大学院で物理学者として過ごした5年間は、科学を通してみる世界の豊かさを実感した5年間であるとともに、科学によってこの世界から失われた彩りに想いを馳せた5年間でもあった。以来、科学を素朴に肯定することも、単純に否定することもできないジレンマのなかで、これからの科学を追いもとめている。陶芸家の河井寛次郎の言葉は、そんな僕にとって一つの指針となっている。

 

「石が歩いてくる 石が笑って来る こういう思想と、科学とはどうつながるのかという質問ですが、なるほど、科学者が世界に与える世界像では、石は笑わない。しかし、そういう世界像をつくっているその行為においては、科学者は石とともに笑っていたりします。生命の流れの真の姿は、ここにあるのです。このことは科学者にとっても、芸術家にとっても同じです」(河井寛次郎)

 

 陶芸家として毎日土をこね、土と交わることを通じて、河井寛次郎は土とともに笑い、石とともに笑い、その奥にある生命に触れていた。その行為をひとは科学と呼ばないかもしれないが、寛次郎はある意味で、現代科学よりもよほど的確に生命の流れを捉えていた。物質としての生命ではなく、生命としての生命。

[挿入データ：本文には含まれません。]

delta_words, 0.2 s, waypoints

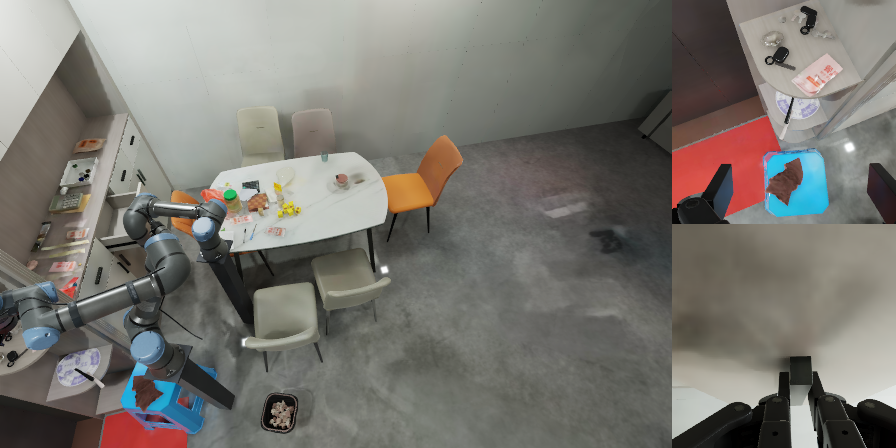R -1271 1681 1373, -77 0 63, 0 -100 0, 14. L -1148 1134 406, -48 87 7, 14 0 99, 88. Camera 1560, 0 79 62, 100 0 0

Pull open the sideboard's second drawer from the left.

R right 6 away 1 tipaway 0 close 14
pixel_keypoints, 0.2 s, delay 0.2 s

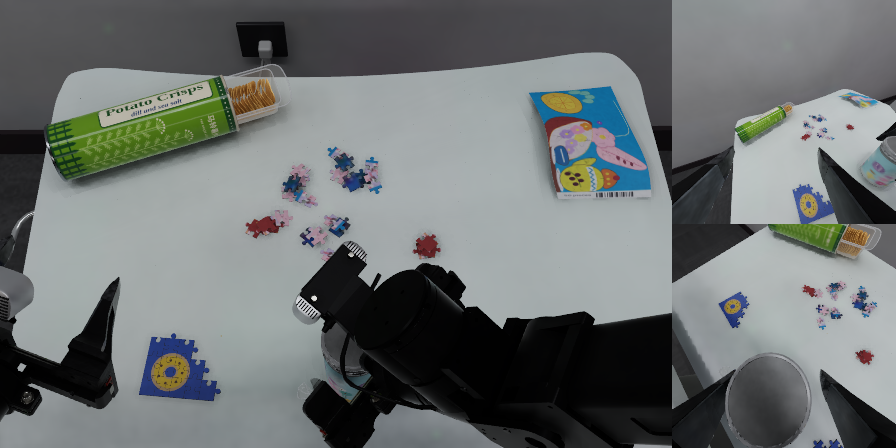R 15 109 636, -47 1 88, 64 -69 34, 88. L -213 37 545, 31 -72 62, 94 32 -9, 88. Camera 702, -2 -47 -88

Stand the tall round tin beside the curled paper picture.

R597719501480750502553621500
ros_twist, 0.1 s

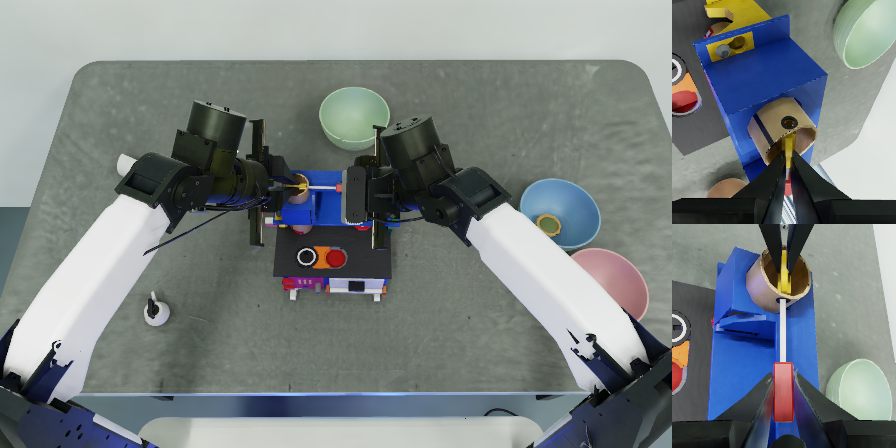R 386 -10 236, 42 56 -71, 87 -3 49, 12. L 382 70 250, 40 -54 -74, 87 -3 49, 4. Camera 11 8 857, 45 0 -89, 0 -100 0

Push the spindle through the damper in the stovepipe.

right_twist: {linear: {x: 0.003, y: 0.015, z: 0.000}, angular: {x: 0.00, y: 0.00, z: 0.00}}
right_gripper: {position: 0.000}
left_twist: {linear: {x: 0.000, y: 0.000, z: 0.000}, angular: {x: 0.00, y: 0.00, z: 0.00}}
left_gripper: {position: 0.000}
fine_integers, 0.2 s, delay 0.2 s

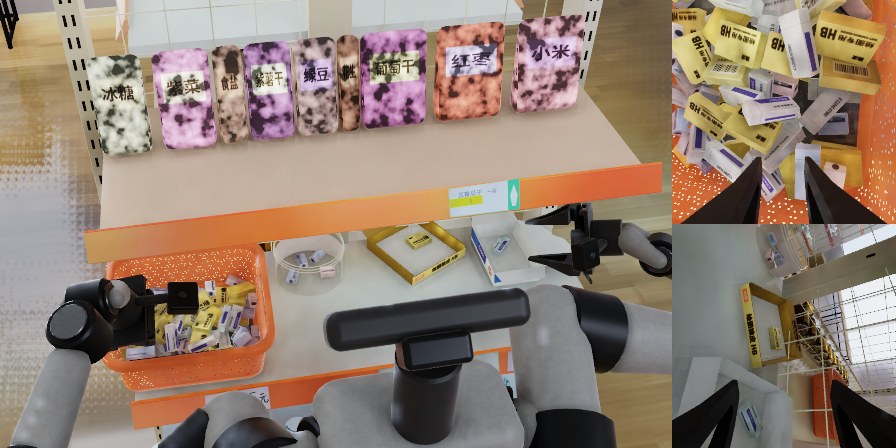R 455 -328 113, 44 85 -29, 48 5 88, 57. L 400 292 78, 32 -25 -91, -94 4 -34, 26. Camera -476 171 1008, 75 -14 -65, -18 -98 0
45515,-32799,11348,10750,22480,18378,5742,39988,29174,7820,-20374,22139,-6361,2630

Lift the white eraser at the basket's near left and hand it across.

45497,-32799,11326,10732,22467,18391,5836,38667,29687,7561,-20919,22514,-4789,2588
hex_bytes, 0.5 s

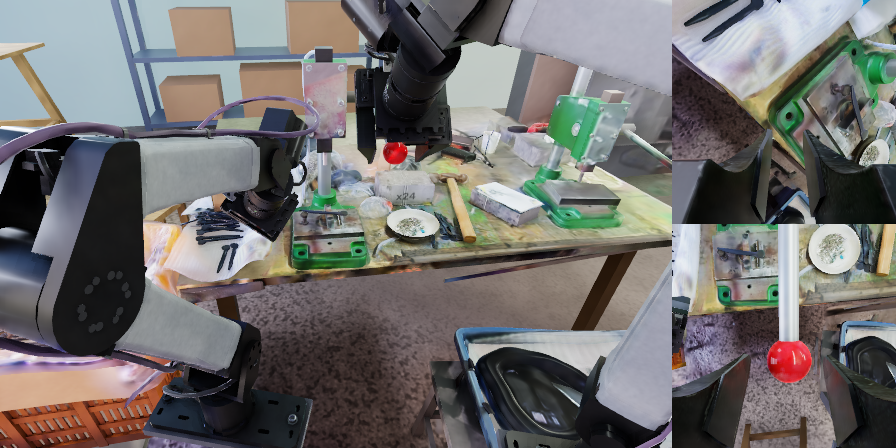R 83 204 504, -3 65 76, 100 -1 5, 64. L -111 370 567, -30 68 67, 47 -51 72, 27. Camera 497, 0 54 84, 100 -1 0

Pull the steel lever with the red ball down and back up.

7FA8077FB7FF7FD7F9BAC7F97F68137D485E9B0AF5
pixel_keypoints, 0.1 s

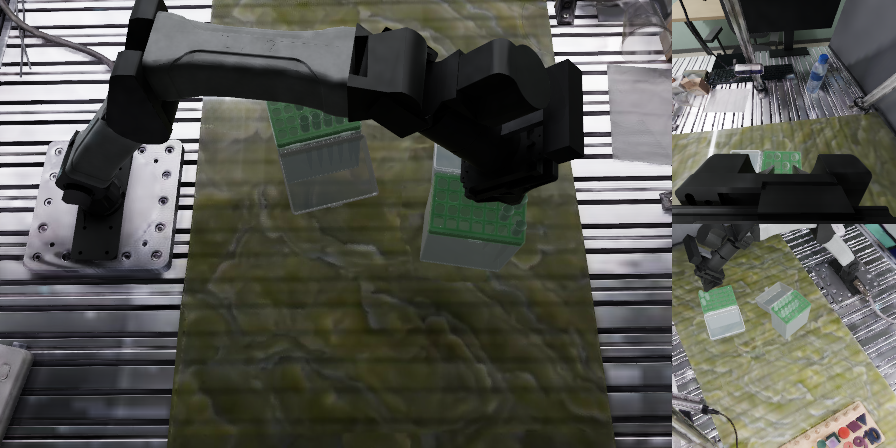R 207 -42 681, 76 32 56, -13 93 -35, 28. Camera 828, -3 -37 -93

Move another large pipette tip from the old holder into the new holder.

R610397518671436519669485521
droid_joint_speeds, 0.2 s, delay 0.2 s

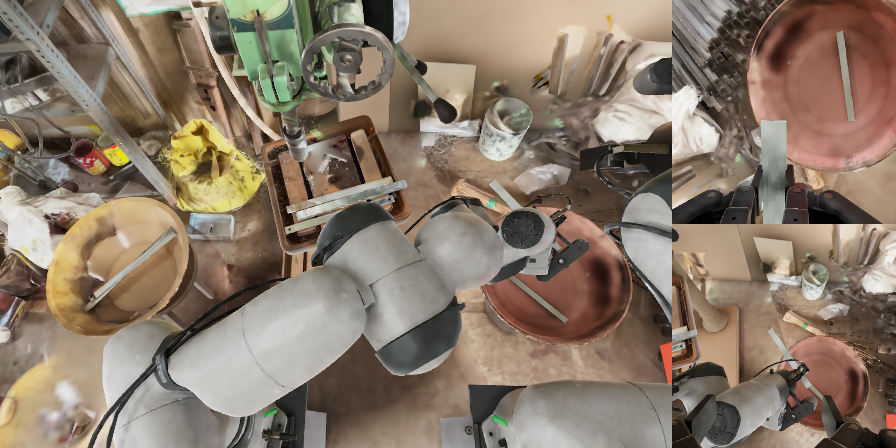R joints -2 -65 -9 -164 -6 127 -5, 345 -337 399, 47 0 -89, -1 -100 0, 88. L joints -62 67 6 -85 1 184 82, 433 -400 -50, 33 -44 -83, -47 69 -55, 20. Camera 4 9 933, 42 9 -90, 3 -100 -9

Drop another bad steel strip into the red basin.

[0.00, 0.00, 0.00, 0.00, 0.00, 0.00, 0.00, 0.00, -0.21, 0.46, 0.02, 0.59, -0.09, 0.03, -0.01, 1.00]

その理解は、ものとわたしの切断ではなく、ものとわたしの交わりにおいてなされていく。

 

 民芸思想、科学哲学、あるいは比較文化論の書籍などを参考としつつ、石とともに笑う科学、芸術、暮らしのあり方を考えていきたい。

 

【第3回】余白/blank

参加されたみなさまの様子をみつつ、またその頃に松葉舎研究コースで取り組んでいる内容も踏まえてもっとも新鮮なトピックを扱えるよう、第3回の内容はさしあたり余白/blankとして残しておきたいと思います。 

 

※カリキュラム内容は都合につき変更する可能性がございます。

 

スケジュール

2022年10月 - 2023年3月

第3金曜日19時00分 - 21時30分

 

【第1回】10月21日、11月18日(11月17日)

【第2回】12月16日、1月20日(1月19日)

【第3回】2月17日、3月17日(3月16日)

 

ゼミ日となる11月18日、1月20日、3月17日は参加者全員に発表いただけるよう少人数での開催となります。応募者多数の場合は、予備日の11月17日、1月19日、3月16日に人数を分けて開催したいと思います。

 

開催場所

ファッション私塾 coconogacco の教室(最寄り駅:浅草橋、東日本橋、馬喰横山)をお借りして開催します。(※写真は引っ越し前の coconogacco 教室となります。現在の教室も同じインテリアデザイナーによる内装となりますので雰囲気のご参考としてください)

受講料

【レクチャー単発】4,500円(税込4,950円)

いずれかの回のレクチャーのみに参加される方。定員2〜30名程度。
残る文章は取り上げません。